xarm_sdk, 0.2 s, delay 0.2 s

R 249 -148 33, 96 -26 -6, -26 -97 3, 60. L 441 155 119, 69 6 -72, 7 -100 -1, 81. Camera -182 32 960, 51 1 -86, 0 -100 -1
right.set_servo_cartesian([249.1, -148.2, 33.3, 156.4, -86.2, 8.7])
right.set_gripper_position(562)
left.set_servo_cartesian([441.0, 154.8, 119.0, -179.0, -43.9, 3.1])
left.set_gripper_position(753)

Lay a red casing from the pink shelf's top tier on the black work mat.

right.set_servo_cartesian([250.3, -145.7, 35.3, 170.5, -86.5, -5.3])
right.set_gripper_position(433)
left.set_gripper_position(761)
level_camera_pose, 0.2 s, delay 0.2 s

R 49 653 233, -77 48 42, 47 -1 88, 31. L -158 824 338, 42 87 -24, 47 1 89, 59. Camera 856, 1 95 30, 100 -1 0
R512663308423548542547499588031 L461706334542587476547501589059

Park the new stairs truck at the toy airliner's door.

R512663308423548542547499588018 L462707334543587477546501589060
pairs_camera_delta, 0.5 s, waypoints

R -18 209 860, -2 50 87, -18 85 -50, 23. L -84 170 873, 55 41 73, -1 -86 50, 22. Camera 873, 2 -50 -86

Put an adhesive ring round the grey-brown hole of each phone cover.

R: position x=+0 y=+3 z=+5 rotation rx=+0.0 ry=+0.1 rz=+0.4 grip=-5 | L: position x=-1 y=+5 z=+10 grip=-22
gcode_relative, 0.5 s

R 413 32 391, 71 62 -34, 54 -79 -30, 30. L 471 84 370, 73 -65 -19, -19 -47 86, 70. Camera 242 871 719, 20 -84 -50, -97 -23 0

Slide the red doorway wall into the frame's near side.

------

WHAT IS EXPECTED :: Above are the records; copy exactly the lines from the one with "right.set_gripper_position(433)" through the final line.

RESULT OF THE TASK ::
right.set_gripper_position(433)
left.set_gripper_position(761)
level_camera_pose, 0.2 s, delay 0.2 s

R 49 653 233, -77 48 42, 47 -1 88, 31. L -158 824 338, 42 87 -24, 47 1 89, 59. Camera 856, 1 95 30, 100 -1 0
R512663308423548542547499588031 L461706334542587476547501589059

Park the new stairs truck at the toy airliner's door.

R512663308423548542547499588018 L462707334543587477546501589060
pairs_camera_delta, 0.5 s, waypoints

R -18 209 860, -2 50 87, -18 85 -50, 23. L -84 170 873, 55 41 73, -1 -86 50, 22. Camera 873, 2 -50 -86

Put an adhesive ring round the grey-brown hole of each phone cover.

R: position x=+0 y=+3 z=+5 rotation rx=+0.0 ry=+0.1 rz=+0.4 grip=-5 | L: position x=-1 y=+5 z=+10 grip=-22
gcode_relative, 0.5 s

R 413 32 391, 71 62 -34, 54 -79 -30, 30. L 471 84 370, 73 -65 -19, -19 -47 86, 70. Camera 242 871 719, 20 -84 -50, -97 -23 0

Slide the red doorway wall into the frame's near side.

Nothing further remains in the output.